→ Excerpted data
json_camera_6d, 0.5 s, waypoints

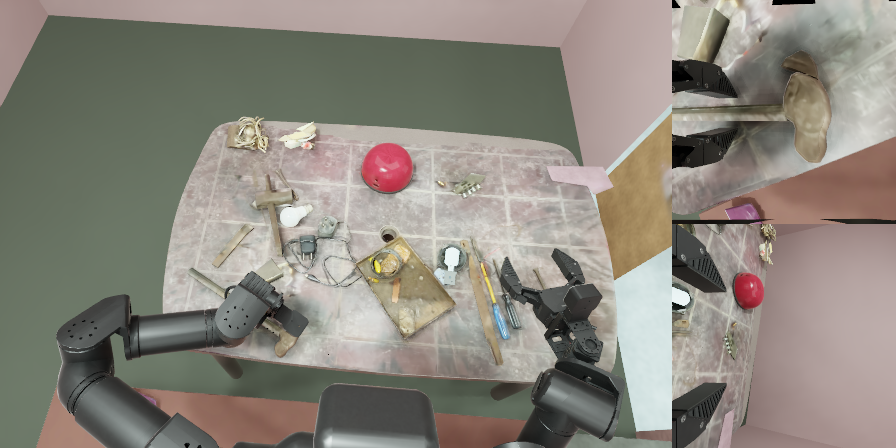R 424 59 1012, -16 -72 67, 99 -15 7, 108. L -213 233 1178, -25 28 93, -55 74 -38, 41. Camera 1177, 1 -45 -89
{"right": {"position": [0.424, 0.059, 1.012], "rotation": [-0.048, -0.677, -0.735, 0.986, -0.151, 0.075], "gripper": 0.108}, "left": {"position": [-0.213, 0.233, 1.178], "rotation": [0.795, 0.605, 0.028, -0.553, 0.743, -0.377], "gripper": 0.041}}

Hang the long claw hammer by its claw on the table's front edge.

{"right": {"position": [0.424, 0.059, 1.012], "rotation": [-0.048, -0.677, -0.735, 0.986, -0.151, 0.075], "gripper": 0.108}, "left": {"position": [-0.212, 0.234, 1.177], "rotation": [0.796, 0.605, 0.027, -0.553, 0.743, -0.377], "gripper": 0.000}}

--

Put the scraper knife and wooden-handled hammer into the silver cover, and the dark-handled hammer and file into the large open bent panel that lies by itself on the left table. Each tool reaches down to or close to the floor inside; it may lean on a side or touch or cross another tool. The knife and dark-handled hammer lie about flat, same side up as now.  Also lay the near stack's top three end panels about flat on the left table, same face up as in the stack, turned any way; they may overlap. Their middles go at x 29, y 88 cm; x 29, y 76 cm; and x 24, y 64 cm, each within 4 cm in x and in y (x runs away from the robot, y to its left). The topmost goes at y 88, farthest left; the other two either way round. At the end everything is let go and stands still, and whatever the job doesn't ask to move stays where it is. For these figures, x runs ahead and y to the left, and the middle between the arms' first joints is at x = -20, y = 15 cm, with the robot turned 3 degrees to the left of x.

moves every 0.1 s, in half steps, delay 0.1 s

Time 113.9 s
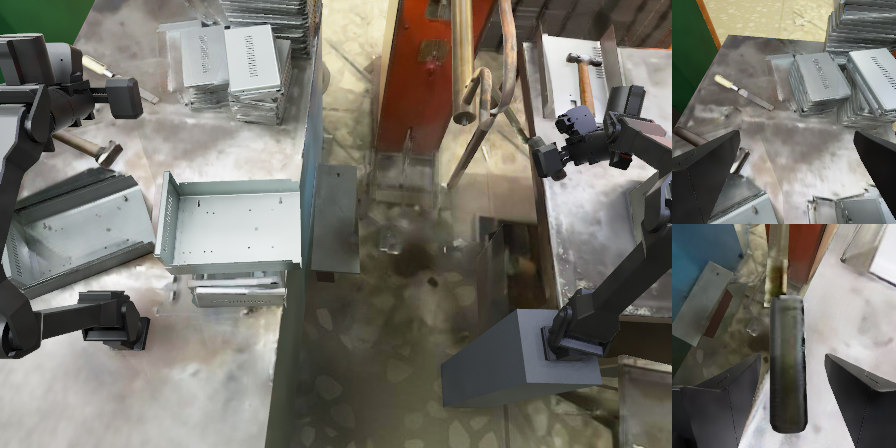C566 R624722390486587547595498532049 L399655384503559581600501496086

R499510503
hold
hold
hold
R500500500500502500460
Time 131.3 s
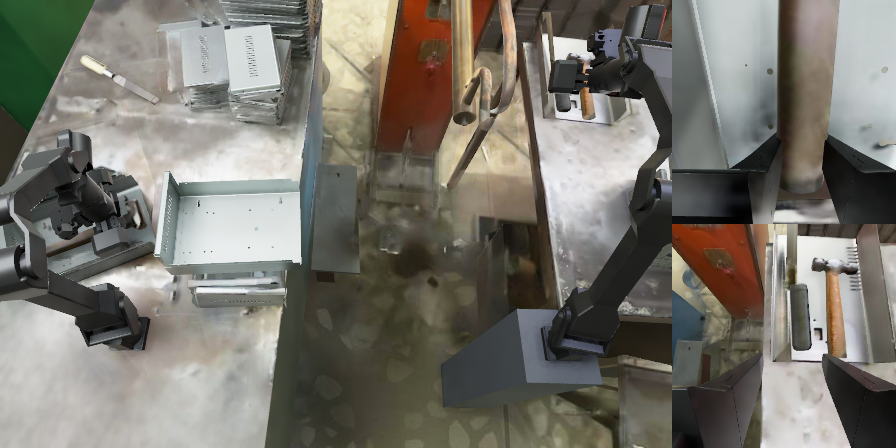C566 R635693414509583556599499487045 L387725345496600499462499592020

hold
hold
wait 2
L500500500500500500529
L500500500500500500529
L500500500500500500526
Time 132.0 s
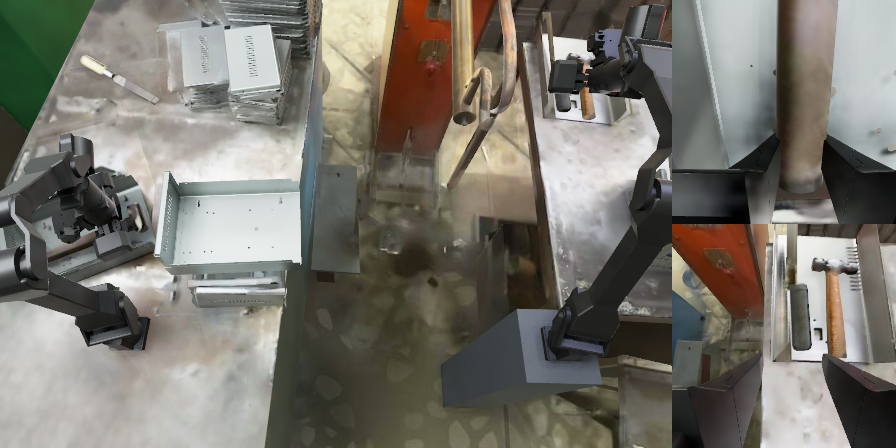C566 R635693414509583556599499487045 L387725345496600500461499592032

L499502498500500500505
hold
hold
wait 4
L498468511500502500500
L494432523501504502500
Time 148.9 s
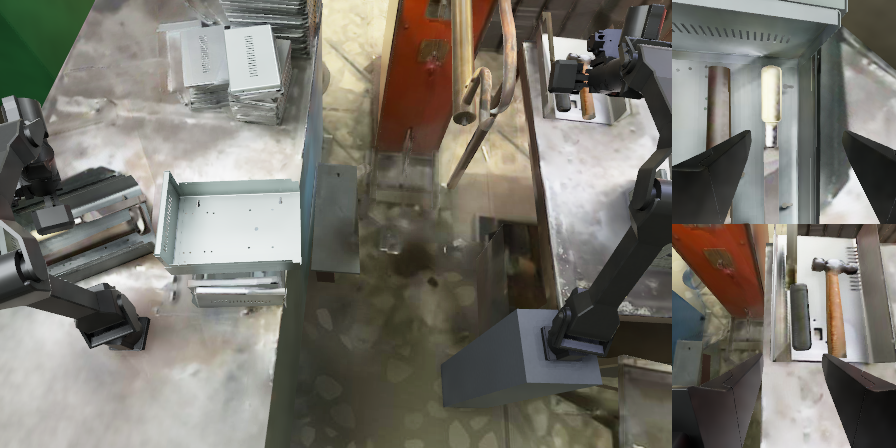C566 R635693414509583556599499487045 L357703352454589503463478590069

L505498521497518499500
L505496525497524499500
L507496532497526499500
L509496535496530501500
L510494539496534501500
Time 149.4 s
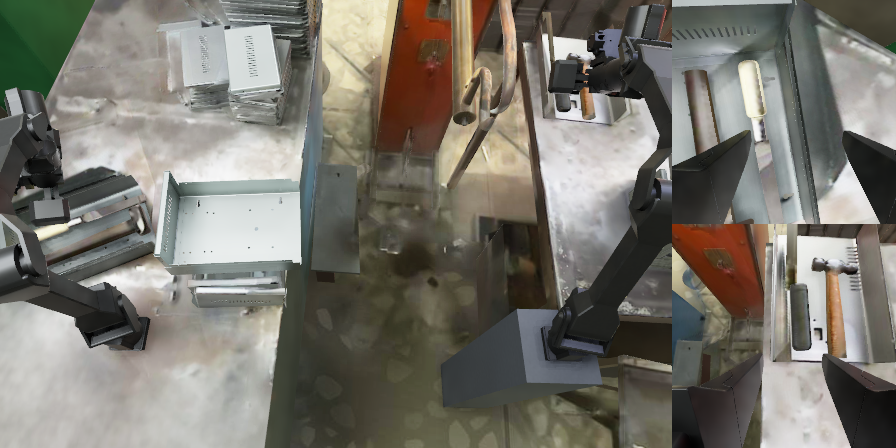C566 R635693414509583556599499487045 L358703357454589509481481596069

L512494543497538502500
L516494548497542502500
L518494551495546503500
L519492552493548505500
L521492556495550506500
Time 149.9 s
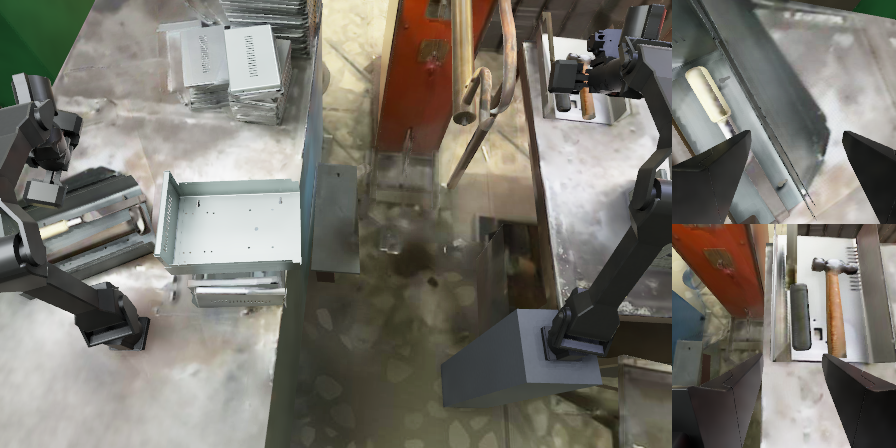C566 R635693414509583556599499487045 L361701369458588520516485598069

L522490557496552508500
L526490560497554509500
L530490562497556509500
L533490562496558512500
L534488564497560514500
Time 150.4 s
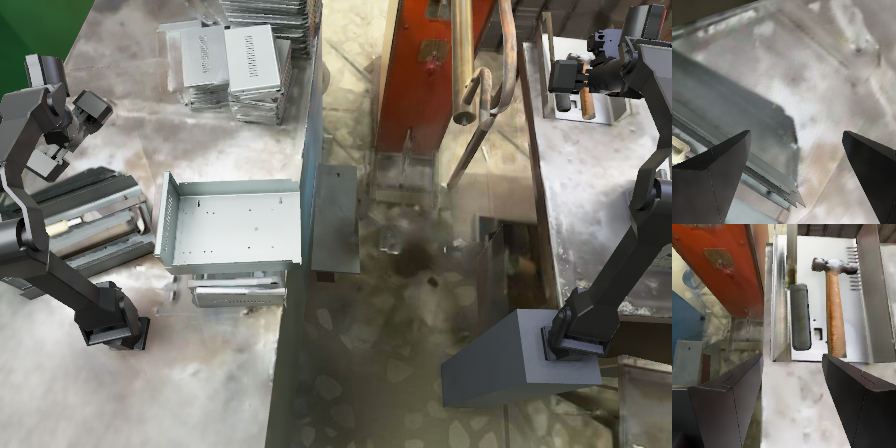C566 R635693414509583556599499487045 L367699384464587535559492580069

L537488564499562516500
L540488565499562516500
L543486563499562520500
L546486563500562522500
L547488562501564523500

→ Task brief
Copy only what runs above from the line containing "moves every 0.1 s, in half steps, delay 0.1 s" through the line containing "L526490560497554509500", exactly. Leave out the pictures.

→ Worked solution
moves every 0.1 s, in half steps, delay 0.1 s

Time 113.9 s
C566 R624722390486587547595498532049 L399655384503559581600501496086

R499510503
hold
hold
hold
R500500500500502500460
Time 131.3 s
C566 R635693414509583556599499487045 L387725345496600499462499592020

hold
hold
wait 2
L500500500500500500529
L500500500500500500529
L500500500500500500526
Time 132.0 s
C566 R635693414509583556599499487045 L387725345496600500461499592032

L499502498500500500505
hold
hold
wait 4
L498468511500502500500
L494432523501504502500
Time 148.9 s
C566 R635693414509583556599499487045 L357703352454589503463478590069

L505498521497518499500
L505496525497524499500
L507496532497526499500
L509496535496530501500
L510494539496534501500
Time 149.4 s
C566 R635693414509583556599499487045 L358703357454589509481481596069

L512494543497538502500
L516494548497542502500
L518494551495546503500
L519492552493548505500
L521492556495550506500
Time 149.9 s
C566 R635693414509583556599499487045 L361701369458588520516485598069

L522490557496552508500
L526490560497554509500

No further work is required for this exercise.